Review

Timber Timbre

Hot Dreams

Full Time Hobby • 2014

This is what blues sounds like, when its emotional fervency has made room for a kind of cranky tiredness. On their fifth studio-record, the Canadian band Timber Timbre keep showing us their very own version of African-American folk music. The guitars often sound as if they’ve been stolen from some creepy granny’s attic, and the grindy sound of an organ does its share in making this blues stumble into our room, drunk of mystical occultism. This is the sound to which a washed-up devil sits down at a trucker-bar, drinks one too many beer and then dances a tipsy waltz with the barmaid in the dim light of an old disco-ball. Timber Timbre present their music in such a casual – and seemingly uninterested – manner that its instrumentation (consisting of saxophones and other toys from the soft-porn-box) never drifts off into glamorous or kitschy spheres. Even when the instruments join together in order to have a go at great emotions, the album does not leave its dreamy path between the worlds.

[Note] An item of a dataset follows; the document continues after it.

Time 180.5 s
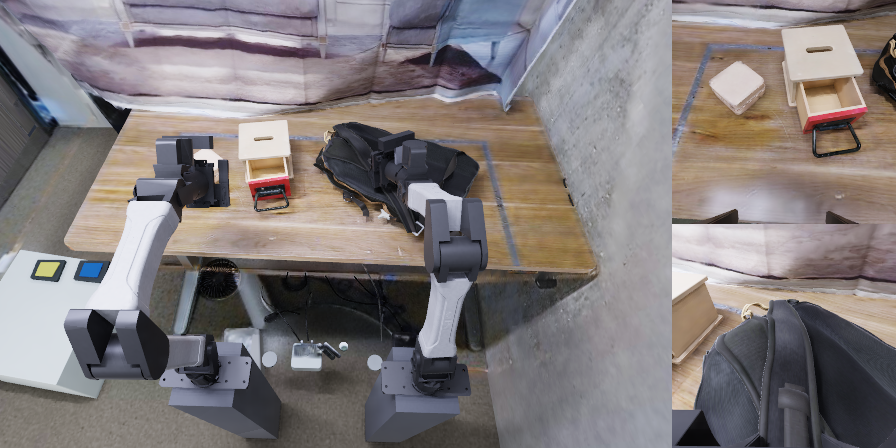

This is mostly due to Taylor Kirk’s unmistakable voice, which hovers above the music uncontrolledly, yet with somnambulistic reliability in its rhythm; like a drunkard stumbling across a funfair. It’s a record that keeps creating images of a neon-light room filled with smoke. Whatever else it does: Everyone can turn into a disillusioned whiskey drinker when listening to »Hot Dreams«, be it only for one record-length.